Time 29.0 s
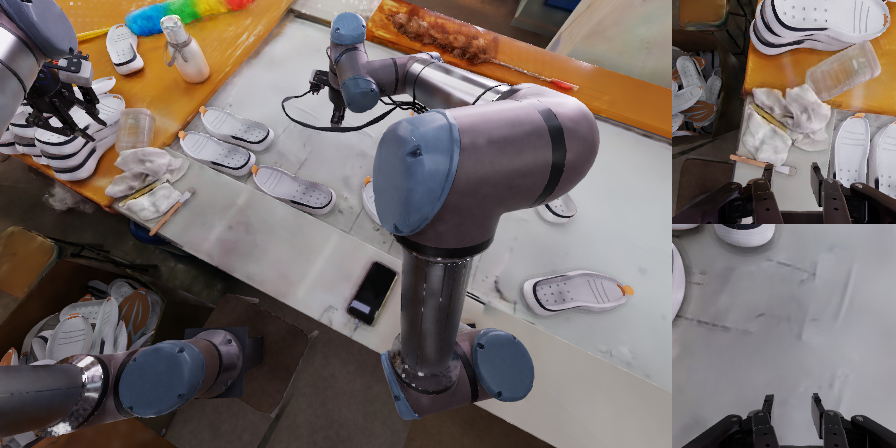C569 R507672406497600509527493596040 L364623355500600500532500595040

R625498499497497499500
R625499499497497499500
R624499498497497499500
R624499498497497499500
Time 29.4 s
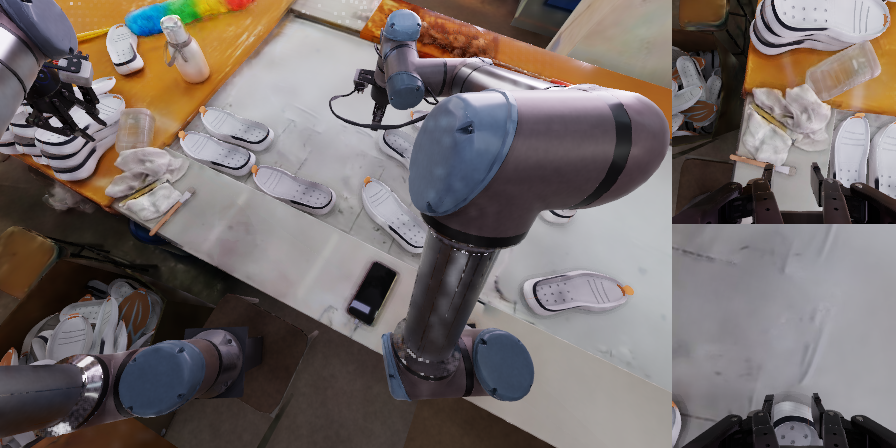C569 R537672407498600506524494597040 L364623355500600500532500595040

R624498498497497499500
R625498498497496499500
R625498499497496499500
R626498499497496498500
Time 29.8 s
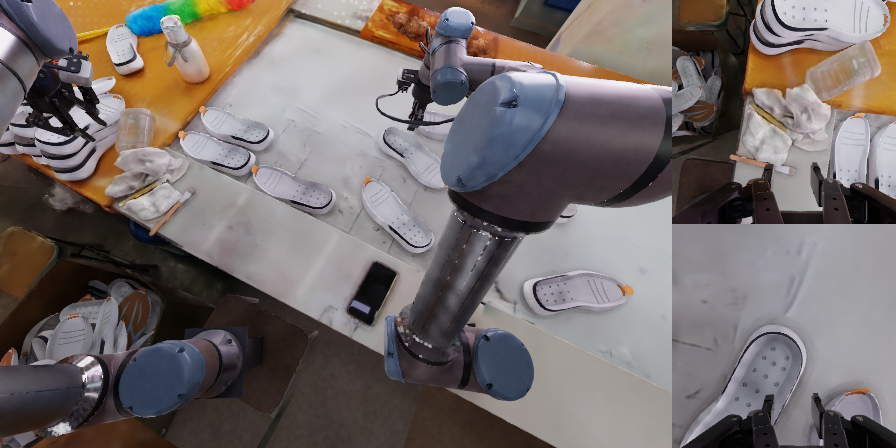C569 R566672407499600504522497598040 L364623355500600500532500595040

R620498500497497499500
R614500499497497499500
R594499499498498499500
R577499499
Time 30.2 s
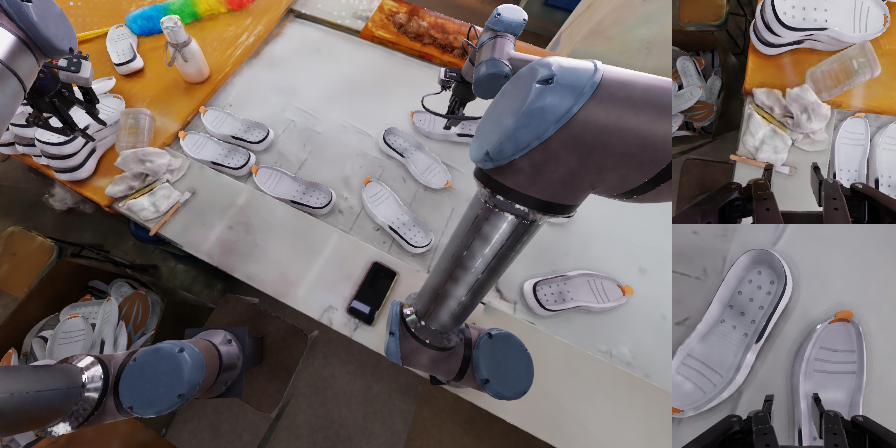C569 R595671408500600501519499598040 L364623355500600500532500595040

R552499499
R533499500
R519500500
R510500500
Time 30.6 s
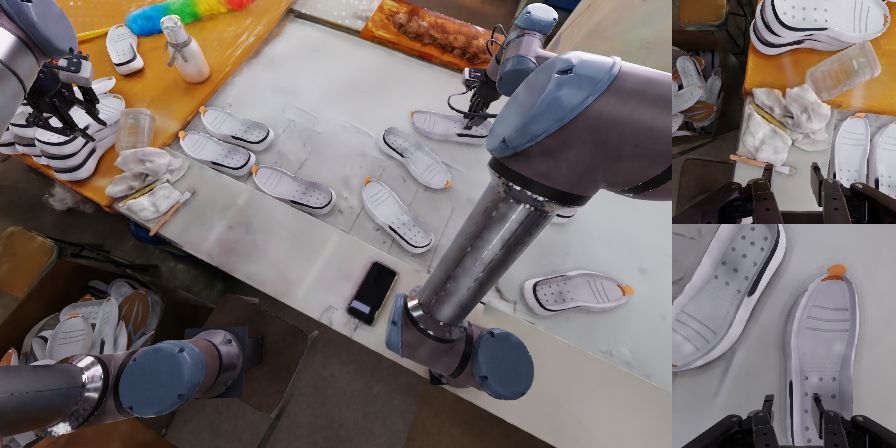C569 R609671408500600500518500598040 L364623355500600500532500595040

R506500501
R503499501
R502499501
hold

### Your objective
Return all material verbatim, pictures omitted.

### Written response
Time 29.0 s
C569 R507672406497600509527493596040 L364623355500600500532500595040

R625498499497497499500
R625499499497497499500
R624499498497497499500
R624499498497497499500
Time 29.4 s
C569 R537672407498600506524494597040 L364623355500600500532500595040

R624498498497497499500
R625498498497496499500
R625498499497496499500
R626498499497496498500
Time 29.8 s
C569 R566672407499600504522497598040 L364623355500600500532500595040

R620498500497497499500
R614500499497497499500
R594499499498498499500
R577499499
Time 30.2 s
C569 R595671408500600501519499598040 L364623355500600500532500595040

R552499499
R533499500
R519500500
R510500500
Time 30.6 s
C569 R609671408500600500518500598040 L364623355500600500532500595040

R506500501
R503499501
R502499501
hold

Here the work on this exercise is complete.